En México los muertos están vivos. En los panteones se les recuerda con velas, panes, bebidas, flores de cenpasúchitl. En las calles se les celebra con ofrendas, cánticos, desfiles, paseos de bicicletas. Detrás de las vitrinas, los panes de muerto esperan a las filas de clientes que los requieren para la merienda. En las casas y las oficinas, las calaveras cuelgan de las paredes y esperan su lugar en las mesas de los festejos.
Como muchos otros pueblos, en México se revive el culto a los antepasados. La fiesta del día de muertos es la celebración de la historia y los hombres que nos dieron vida. Los bisabuelos de la Reforma, los abuelos de la Revolución, los padres del modernismo son las legiones de muertos que nos heredaron un país que se desgaja y amenaza con devorar a todos con su violencia.
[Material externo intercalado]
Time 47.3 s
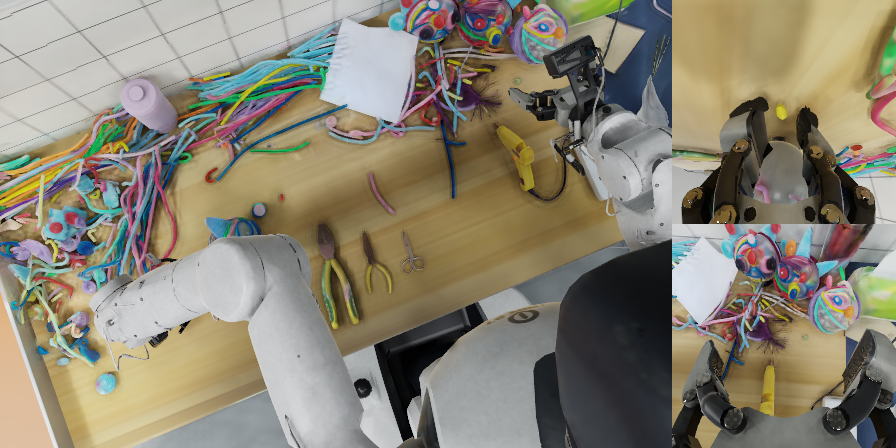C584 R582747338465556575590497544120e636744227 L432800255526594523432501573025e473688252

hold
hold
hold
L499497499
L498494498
Este día, los muertos nos hablan al oído. Nos dicen que la muerte no es tan mala, y que es peor vivir como muertos. Que la vida es corta, y que no vale la pena desperdiciarla. Que ellos nos acompañarán en el trance y nos recordarán quiénes somos, de dónde venimos y a dónde nos dirigimos. Que los muertos no siempre se van; que la mayoría se queda. Y que esa permanencia nos recuerda que huesos somos, y en huesos nos convertiremos. Con o sin fuego.